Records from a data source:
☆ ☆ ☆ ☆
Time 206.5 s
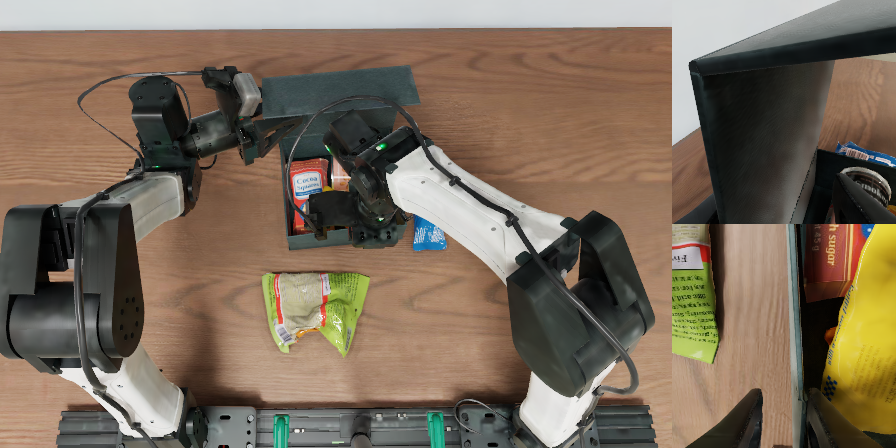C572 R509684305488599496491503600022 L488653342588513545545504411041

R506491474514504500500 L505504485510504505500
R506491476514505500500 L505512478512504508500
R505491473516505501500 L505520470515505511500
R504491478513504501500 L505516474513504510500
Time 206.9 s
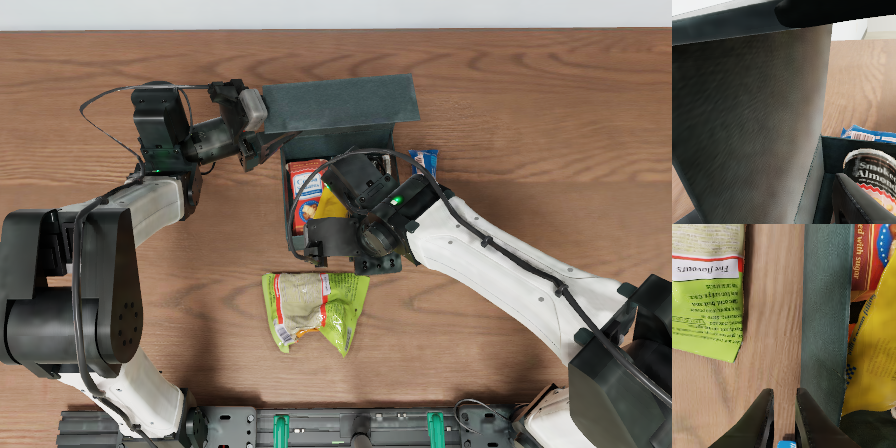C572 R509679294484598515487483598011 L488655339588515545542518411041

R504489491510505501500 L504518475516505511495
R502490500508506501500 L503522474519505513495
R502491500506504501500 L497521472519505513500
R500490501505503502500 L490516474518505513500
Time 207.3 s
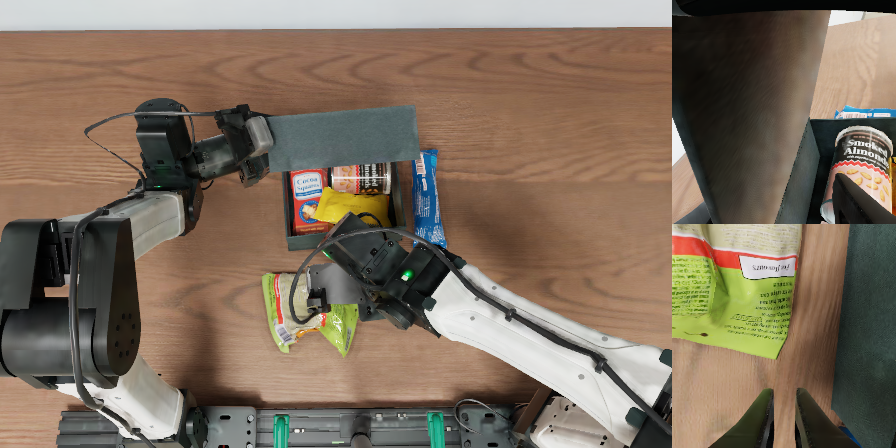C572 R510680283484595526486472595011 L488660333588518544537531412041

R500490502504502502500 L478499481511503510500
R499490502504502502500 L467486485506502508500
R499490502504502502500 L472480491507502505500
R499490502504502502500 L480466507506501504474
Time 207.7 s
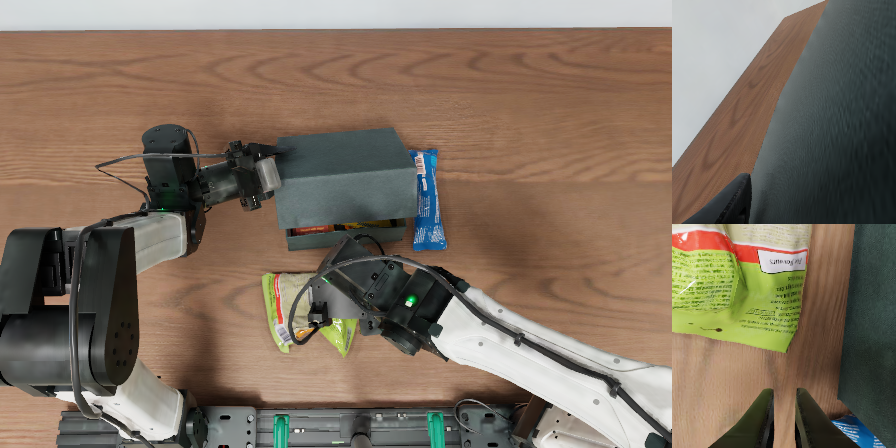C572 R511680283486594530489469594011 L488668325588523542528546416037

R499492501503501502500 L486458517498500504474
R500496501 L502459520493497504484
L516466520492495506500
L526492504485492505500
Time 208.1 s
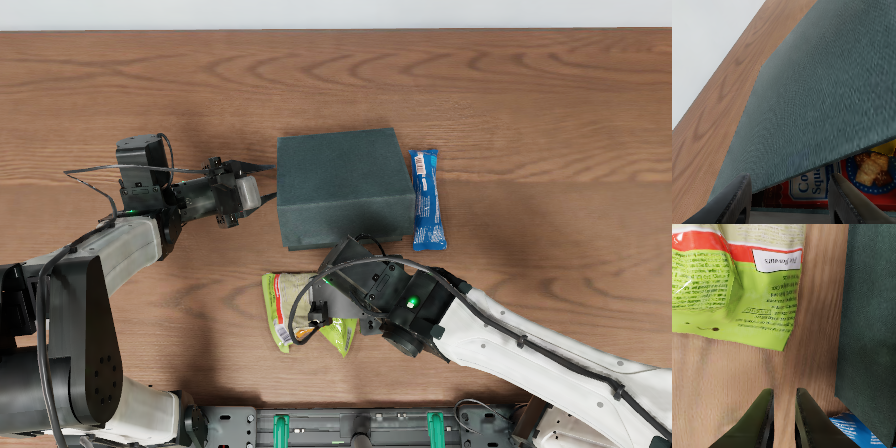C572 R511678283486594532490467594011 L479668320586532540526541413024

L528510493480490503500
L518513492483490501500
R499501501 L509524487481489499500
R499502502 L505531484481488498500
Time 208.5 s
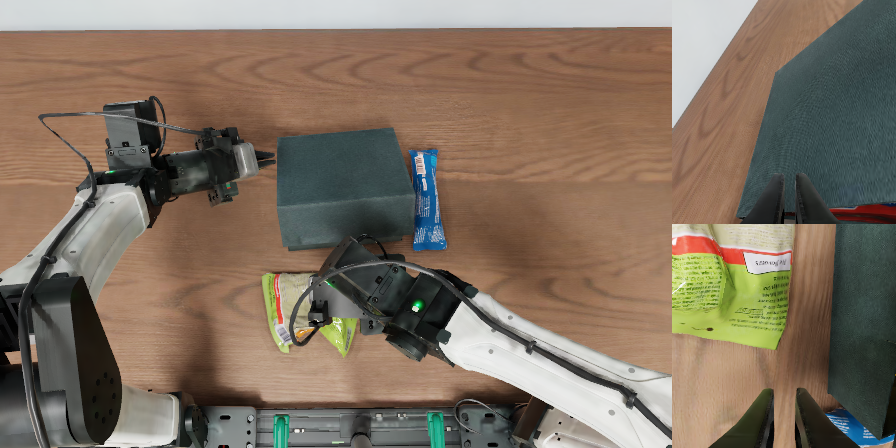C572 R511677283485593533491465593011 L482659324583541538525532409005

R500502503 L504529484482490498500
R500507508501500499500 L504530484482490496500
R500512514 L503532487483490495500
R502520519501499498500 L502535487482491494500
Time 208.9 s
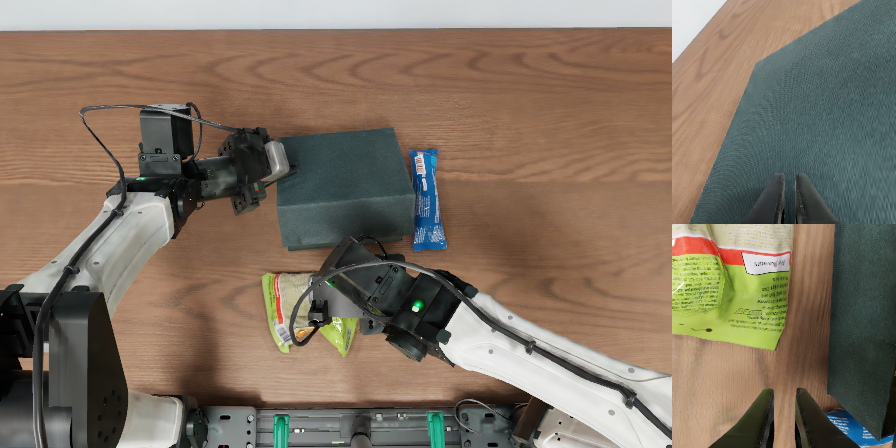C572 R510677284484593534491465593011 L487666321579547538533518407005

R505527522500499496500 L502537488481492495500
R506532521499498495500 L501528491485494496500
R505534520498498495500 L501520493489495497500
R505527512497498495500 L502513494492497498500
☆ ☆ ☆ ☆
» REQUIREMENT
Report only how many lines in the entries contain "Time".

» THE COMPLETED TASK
7